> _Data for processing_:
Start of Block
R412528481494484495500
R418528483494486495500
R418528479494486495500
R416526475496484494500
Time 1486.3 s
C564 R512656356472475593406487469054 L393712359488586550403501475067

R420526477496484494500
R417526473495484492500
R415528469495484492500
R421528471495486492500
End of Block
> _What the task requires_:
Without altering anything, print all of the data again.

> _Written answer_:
R412528481494484495500
R418528483494486495500
R418528479494486495500
R416526475496484494500
Time 1486.3 s
C564 R512656356472475593406487469054 L393712359488586550403501475067

R420526477496484494500
R417526473495484492500
R415528469495484492500
R421528471495486492500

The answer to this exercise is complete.